The Wolverines turnover percentage of 14.7 percent is 14th in the country through ten games and is nearly four percent better than the national average. Michigan had an even lower turnover percentage heading into the South Carolina game, but against the Gamecocks, the Wolverines turned the ball over 16 times.

Taking care of the ball is drilled into the Wolverines every day in practice. Beilein focuses on making sure his players make the smart play.

Coach Beilein’s drills, landing on two, keeping your head up and making the easy play,” sophomore forward Isiah Livers said. “We have a lot of land on two (feet) drills and make the right play drills.”

Taking care of the ball is an inherent part of Michigan’s offense.
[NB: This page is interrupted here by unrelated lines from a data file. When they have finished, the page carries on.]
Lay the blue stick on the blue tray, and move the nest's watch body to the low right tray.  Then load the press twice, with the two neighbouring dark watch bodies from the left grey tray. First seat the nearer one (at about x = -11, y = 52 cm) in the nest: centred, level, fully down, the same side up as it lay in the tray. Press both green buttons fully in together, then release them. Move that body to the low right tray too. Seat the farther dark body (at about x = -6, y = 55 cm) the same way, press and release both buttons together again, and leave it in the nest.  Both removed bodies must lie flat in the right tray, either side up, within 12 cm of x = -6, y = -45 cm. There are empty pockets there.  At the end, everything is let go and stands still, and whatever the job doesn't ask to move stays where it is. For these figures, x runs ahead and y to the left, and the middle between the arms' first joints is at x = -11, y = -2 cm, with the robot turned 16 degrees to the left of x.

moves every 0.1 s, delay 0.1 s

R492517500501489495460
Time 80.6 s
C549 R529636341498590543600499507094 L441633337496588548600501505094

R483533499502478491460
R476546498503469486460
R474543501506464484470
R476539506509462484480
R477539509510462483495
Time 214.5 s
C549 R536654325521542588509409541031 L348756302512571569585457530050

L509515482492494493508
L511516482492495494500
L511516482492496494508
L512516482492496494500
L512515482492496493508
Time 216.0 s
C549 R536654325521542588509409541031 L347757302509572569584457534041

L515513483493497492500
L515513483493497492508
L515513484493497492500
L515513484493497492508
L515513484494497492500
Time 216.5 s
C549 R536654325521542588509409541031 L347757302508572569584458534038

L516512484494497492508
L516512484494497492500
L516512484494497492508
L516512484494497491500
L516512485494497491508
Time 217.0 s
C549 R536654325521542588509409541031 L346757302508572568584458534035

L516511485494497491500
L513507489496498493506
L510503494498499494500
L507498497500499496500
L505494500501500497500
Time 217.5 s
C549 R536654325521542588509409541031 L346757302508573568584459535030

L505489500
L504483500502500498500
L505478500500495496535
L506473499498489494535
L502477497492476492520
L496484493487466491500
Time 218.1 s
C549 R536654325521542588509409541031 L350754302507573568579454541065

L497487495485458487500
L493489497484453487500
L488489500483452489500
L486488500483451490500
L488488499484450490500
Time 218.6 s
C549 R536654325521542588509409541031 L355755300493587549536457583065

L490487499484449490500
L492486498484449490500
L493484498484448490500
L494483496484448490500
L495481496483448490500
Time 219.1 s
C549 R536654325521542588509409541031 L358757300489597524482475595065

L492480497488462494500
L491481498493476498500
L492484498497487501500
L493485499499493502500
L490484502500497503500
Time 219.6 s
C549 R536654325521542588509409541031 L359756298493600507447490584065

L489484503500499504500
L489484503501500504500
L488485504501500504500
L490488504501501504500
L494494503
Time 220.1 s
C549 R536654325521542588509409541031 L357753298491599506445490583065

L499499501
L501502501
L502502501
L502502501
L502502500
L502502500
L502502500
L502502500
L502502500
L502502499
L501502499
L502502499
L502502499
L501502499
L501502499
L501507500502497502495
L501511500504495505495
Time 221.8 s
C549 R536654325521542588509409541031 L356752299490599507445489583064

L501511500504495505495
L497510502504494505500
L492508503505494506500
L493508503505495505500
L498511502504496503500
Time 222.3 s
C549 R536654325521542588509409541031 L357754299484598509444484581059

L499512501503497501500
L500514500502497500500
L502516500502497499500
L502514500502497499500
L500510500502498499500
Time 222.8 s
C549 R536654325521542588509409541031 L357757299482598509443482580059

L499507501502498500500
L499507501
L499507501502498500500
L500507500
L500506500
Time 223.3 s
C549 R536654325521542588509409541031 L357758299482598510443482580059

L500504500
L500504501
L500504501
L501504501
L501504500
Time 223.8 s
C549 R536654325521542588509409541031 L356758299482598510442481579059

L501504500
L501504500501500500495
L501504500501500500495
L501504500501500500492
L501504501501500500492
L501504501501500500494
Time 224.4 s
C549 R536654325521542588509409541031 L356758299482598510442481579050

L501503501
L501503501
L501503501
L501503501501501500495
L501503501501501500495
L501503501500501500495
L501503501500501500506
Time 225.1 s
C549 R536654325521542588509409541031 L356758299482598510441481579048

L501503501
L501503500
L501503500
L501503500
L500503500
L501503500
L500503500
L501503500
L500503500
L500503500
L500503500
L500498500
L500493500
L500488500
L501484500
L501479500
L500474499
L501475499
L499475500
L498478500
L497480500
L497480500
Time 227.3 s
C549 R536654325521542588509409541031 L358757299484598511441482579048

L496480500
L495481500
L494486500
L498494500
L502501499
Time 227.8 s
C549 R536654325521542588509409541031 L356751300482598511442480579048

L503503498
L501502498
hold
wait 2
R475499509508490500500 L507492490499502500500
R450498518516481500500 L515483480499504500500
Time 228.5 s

The Wolverines look to make the right pass on each play and Beilein doesn’t want the ball to stay with one person.

It’s isolation plays that lead to turnovers because a player is forced to create offense for themselves. Michigan looks to avoid those plays and keep the ball moving at all times.

“Just running our offense and finding the right man,” junior center Jon Teske said. “We know that the ball can’t stick and if there’s a man open we’ll get it to him. Every once in a while there will be turnovers, but you can’t have dumb overs. Moving the ball, sharing the ball and getting the best shot we can get.”

Michigan’s low turnover percentage comes from more than just drills and good ball movement. The Wolverines connectedness and strong team bond help them to not make turnovers.

“It’s more on the chemistry side,” Livers said. “Everybody gets along. Coach B talks about how we get along off the court. On the court, we all get along. We just know where each other are and what their response is going to be.”

Michigan’s chemistry has helped each player know where his teammates are at all game long.

“We’re all connected and know where each other is at,” Teske said. If someone drives down the lane, someone might be in the corner. We’ll always know that. In the pick-and-roll, they’ll always kind of know where I’m at. We just have that feel and that’s just from playing ball together for so long.”